Research Professor Minsoo Kim (Department of Nano Convergence Engineering · BK21-FOUR Nano-Convergent Energy Innovation Materials and Components Talent Training Project Division) announced on the 5th that he has succeeded in developing a commercially viable ultra-low-power liquid crystal display (LCD) technology.

Research Professor Kim’s team, conducting research within Professor Seunghee Lee’s research group at Jeonbuk National University (JBNU) (College of Engineering; Dept. of JBNU-KIST Industry-Academia Convergence Research; Department of Polymer -Nano Science &Technology; and Department of Nano Convergence Engineering), identified the mechanism behind the persistent problem of screen flicker that occurs when the fringe-field switching (FFS) mode—widely used in LCDs—is driven at an ultra-low frequency (1 Hz). They also developed a new liquid crystal material that can suppress this flicker.

This achievement is expected to be a turning point that could dramatically reduce the power consumption of LCDs, which account for about 90% of the global display market.

LCDs display images by controlling the alignment of liquid crystal molecules with electrical signals. However, lowering the driving frequency reduces power consumption but strengthens the flexoelectric effect, causing liquid crystal molecules to move in unintended directions and producing a ‘flicker’ phenomenon below about 30 Hz.

To address this, the research team, in collaboration with LG Display and Merck Performance Materials, theoretically proposed a molecular structure that minimizes the flexoelectric effect and proposed two new methods for simply measuring the flexoelectric coefficients. In particular, the “displacement-current symmetry measurement method” devised by Research Professor Minsoo Kim analyzes the symmetry of the current that flows when the electrode voltage polarity is reversed, allowing easy assessment of the liquid crystal alignment state and making it highly practical for industrial use.

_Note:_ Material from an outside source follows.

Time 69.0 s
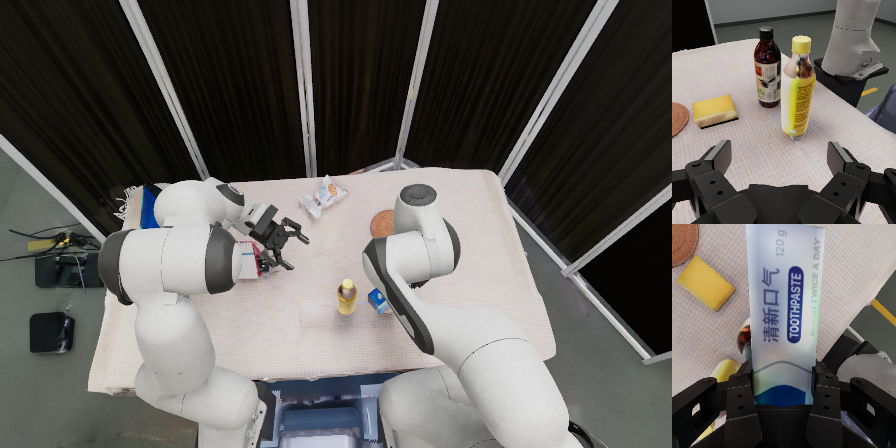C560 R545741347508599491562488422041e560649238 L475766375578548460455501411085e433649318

Research Professor Minsoo Kim said, "This achievement demonstrates the possibility that fundamental materials science principles can lead to practical commercial technologies," adding, "It will be an important stepping stone for the commercialization of next-generation low-power LCDs."

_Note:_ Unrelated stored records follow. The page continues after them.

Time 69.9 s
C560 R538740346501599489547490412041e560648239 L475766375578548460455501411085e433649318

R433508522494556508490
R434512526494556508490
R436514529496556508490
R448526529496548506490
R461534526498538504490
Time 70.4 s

The study involved Dr. Junho Jeong, PhD candidate Hayoung Jeong, and master's student Kyuri Choi. It was conducted with support from LG Display, Merck Performance Materials, the Ministry of Education's BK21-FOUR Nano-Convergent Energy Innovation Materials and Components Talent Training Project Division, and the National Research Foundation’s Mid-Career Researcher Support Program. The results were published in the latest issue of Opto-Electronic Advances (IF=22.4), an international journal ranked in the top 3.6% in the optics field, under the title "Flicker minimization in power-saving displays enabled by measurement of difference in flexoelectric coefficients and displacement-current in positive dielectric anisotropy liquid crystals".